与此同时,赵乾寻声赶来。孙立道:“赵兄,怕不是小玲珑在喊我们,咱们姑且沿梯子下去一看。”
于是赵乾钻到孙立怀中,孙立便顺着梯子进入井中,每下一级都踩得梯子‘咯吱’作响。下了约莫十几级,孙立抬头看一个圆圆井口,往下看也是一个井口别无二致,正纳闷,又听见小玲珑声音:“孙立、赵乾,你们还活着吗,喂——”
赵乾大喊:“我们在这儿。”
这一喊不要紧,孙立忽觉得身体上下倒转。
“快爬上来,快”小玲珑趴在上面井口喊道。
孙立顾不上思索,连忙往上爬,终于爬出井口,四下一看,自己站在一处破败的小院里,面前是小玲珑和一个拾柴的老婆婆。
小玲珑道:“我遣去玄马,在这附近找寻你们,正没有头脑儿,忽然听见你在井中大叫‘赵乾、赵兄’,于是将院中这架竹梯放到井中。”
孙立听后点点头,然后前言不搭后语地描述方才半日遭遇,老婆婆听了微微皱眉,她推开房门道:“前些年这里住着一个教书的薛先生,听说考了多次功名都没考中,后来他上了年纪,转为加工竹篾竹筒为生,再后来就靠周围村子的村民接济,直到有一天他人不见了。有人说他被老家人接走了,也有人猜他不记路途走丢了,还有人说他年老眼花掉到井里了……”
孙立闻听此言,走进屋内,只见一张木制书桌布满蛛网,桌上躺着一管秃笔,上刻“竹僮”二字。又有两方镇纸,拿起来凑着光,一书“牛角挂书”,一书“马到成功”。石砚里墨汁早已枯干,龟裂剥蚀。
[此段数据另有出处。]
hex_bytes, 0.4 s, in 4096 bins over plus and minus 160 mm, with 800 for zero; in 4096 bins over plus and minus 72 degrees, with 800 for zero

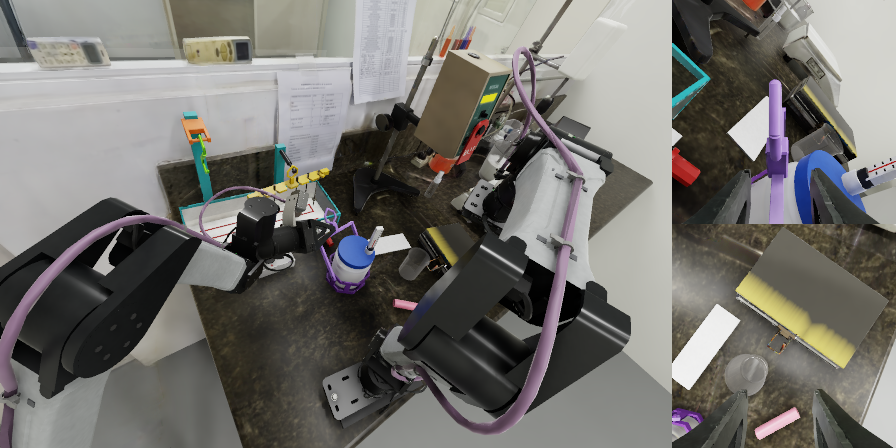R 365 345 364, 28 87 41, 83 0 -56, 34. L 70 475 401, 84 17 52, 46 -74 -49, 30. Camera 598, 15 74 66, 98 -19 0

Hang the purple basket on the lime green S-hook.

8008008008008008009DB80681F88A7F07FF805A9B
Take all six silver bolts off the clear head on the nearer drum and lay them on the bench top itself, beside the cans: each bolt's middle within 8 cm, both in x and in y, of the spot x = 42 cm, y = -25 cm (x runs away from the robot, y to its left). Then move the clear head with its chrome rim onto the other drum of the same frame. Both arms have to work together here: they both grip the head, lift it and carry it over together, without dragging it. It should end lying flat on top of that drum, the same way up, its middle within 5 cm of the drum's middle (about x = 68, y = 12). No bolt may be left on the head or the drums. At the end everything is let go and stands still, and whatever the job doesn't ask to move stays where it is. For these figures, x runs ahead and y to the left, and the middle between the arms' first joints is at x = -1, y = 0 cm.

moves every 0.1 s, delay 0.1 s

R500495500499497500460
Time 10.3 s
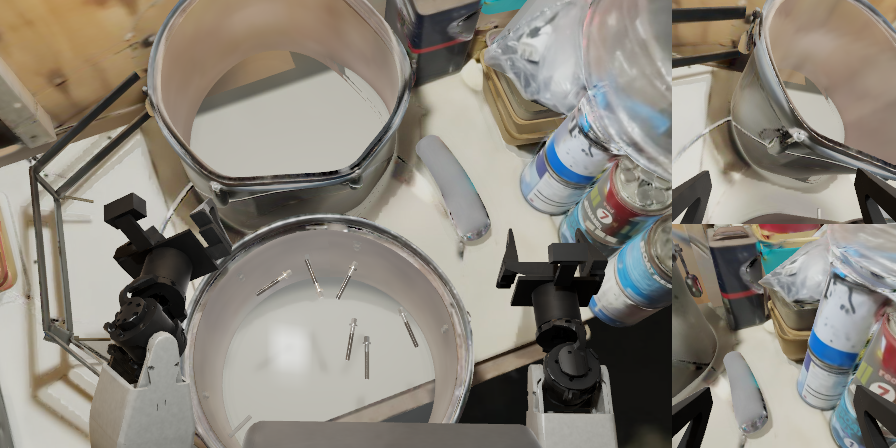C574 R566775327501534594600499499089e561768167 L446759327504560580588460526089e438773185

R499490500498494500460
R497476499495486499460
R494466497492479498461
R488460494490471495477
几张纸都覆了厚厚灰尘,首页留有文字,掸去灰尘只见上面蝇头小楷“《忘穷斋小记》,曰:‘甘罗发早子牙迟,彭祖颜回寿不齐。范丹贫穷石崇富,八字生来各有时。’吾生有涯,忧愁无涯。功名不遂,造化弄人,老病相催,贫穷交加。退读老庄,浑然忘我,出示金经,尘虑颇消。浮生半世,可谓蹉跎,悠游度日,箪食瓢饮。片瓦遮雨,方丈容身,岁月其去,乐而忘之。斋名‘忘穷’,是以志之。”
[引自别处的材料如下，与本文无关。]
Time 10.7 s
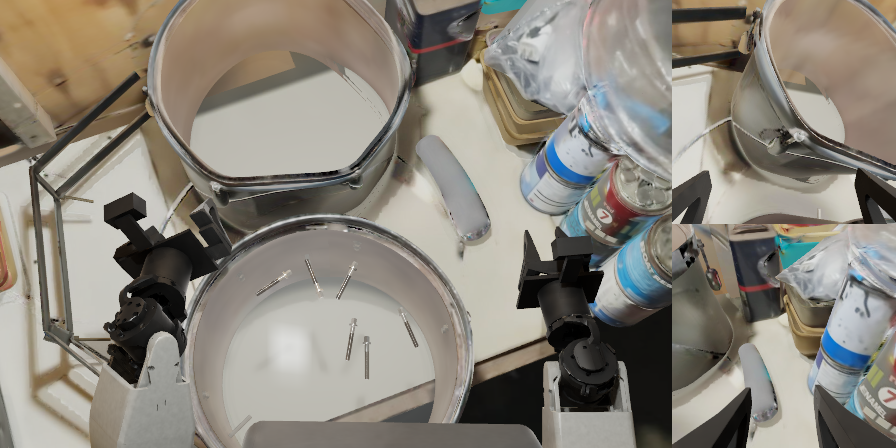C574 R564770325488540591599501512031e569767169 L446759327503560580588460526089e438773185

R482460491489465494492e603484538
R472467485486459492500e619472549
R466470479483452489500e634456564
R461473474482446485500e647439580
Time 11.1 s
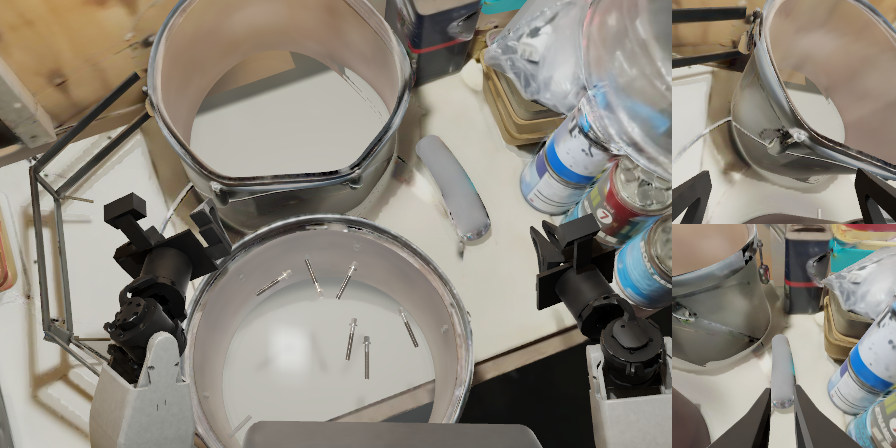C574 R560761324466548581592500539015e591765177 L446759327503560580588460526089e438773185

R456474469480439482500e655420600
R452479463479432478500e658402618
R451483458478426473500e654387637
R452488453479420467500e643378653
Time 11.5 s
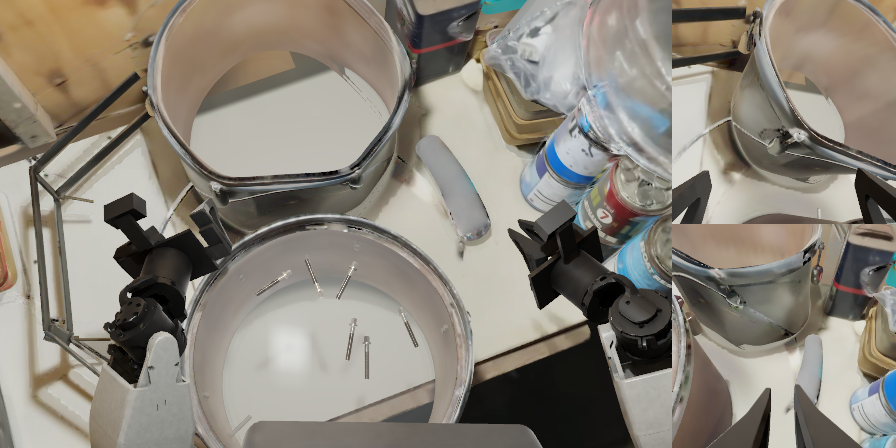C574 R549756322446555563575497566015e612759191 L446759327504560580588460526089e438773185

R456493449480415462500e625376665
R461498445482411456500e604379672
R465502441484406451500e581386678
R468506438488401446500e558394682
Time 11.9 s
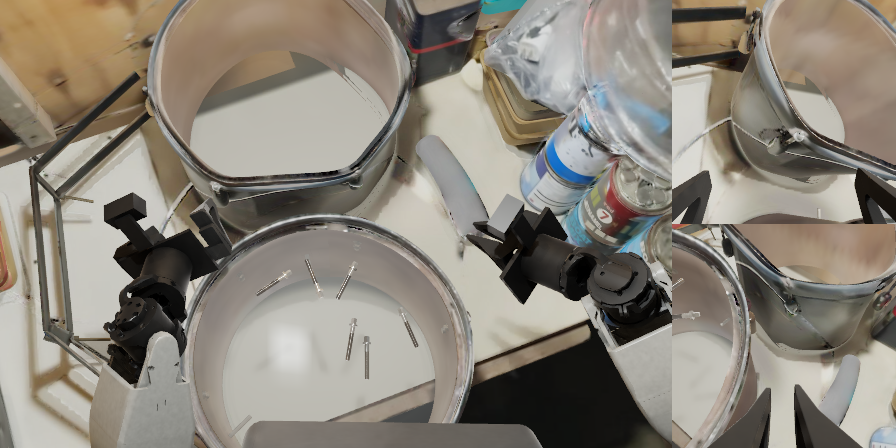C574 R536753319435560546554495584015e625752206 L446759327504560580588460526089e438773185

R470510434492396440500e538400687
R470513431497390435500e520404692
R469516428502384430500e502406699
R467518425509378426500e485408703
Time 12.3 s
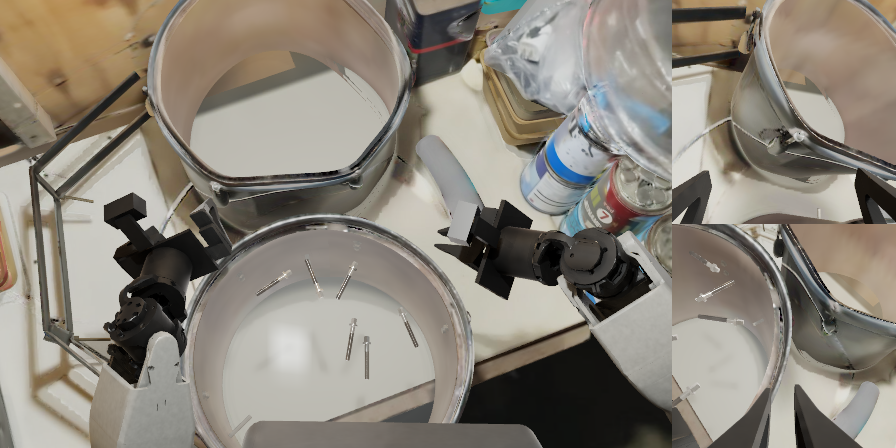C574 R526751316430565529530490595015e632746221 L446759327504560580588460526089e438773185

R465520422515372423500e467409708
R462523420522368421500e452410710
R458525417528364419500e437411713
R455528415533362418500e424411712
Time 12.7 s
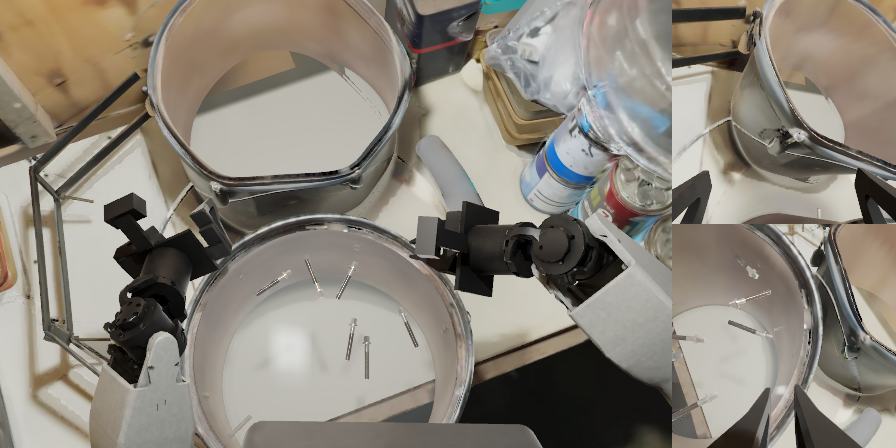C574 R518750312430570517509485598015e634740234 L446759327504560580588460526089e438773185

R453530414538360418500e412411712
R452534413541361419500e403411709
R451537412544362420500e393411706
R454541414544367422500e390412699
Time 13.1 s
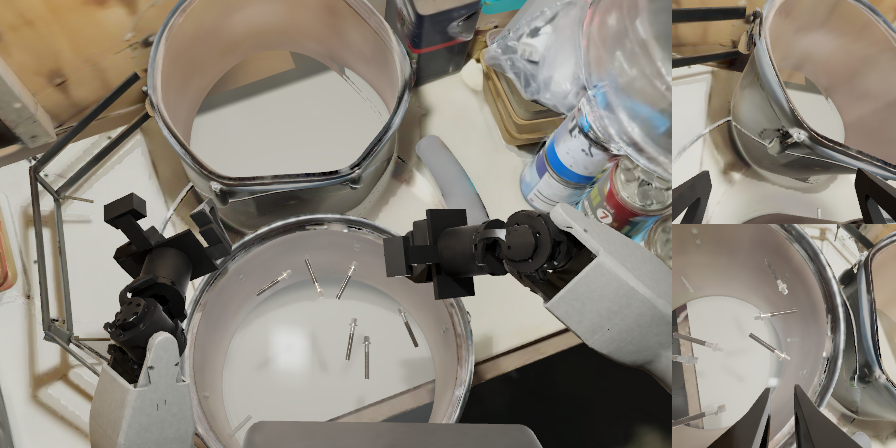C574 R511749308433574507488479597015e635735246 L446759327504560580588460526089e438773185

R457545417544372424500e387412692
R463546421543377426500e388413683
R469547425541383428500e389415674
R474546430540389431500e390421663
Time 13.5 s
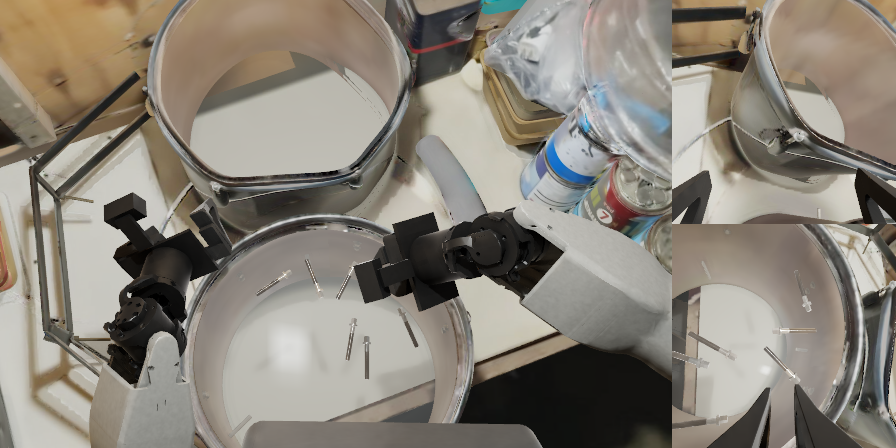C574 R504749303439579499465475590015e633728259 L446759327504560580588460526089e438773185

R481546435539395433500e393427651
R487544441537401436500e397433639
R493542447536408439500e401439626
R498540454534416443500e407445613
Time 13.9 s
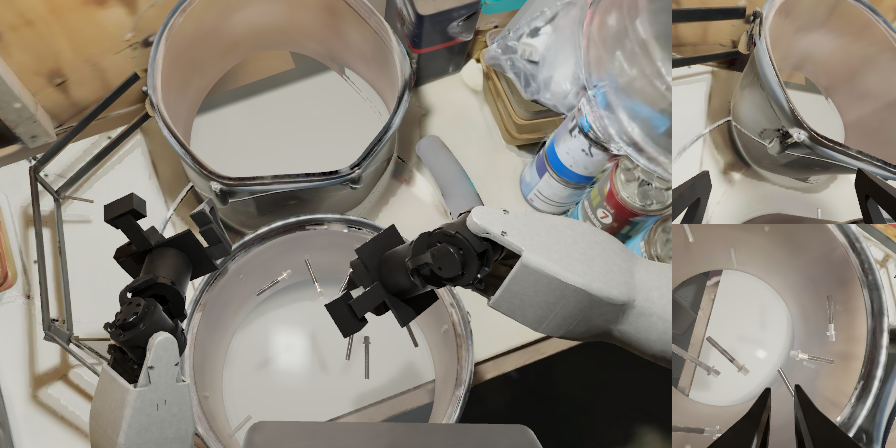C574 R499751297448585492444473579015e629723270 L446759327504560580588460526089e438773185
孙立读罢,仍将两方镇纸工整地放回原处,心下颇为感叹。再移步,脚下踢到赵乾,赵乾正面对一个老旧书箱,上面满是窟窿,想必是被老鼠咬穿。
“我刚数过,大大小小九个老鼠洞。”赵乾道。
孙立正待搭话,老婆婆抢道:“是我耳朵不好了么,刚才是不是这只鸭子在说话?”
孙立正欲设法遮掩,忽听得“喵呜——”一只白猫跃到众人跟前。
“喵喵,别怕,快过来吃吧。”老婆婆赶忙掏出碎馒头放在地上,“这只猫也不知道几岁了,薛先生不见后,也没人喂它,我每次过来捡柴都会带点吃的……”
小玲珑拿出“三界伏魔荷花碗”,往里面倒点水,放到喵喵跟前。
孙立看这只白猫通体雪白,只头顶有一块黑毛,这种猫有名唤作“将军挂印”。
大白猫吃完馒头,绕到孙立腿边来回不住磨蹭,很是亲近。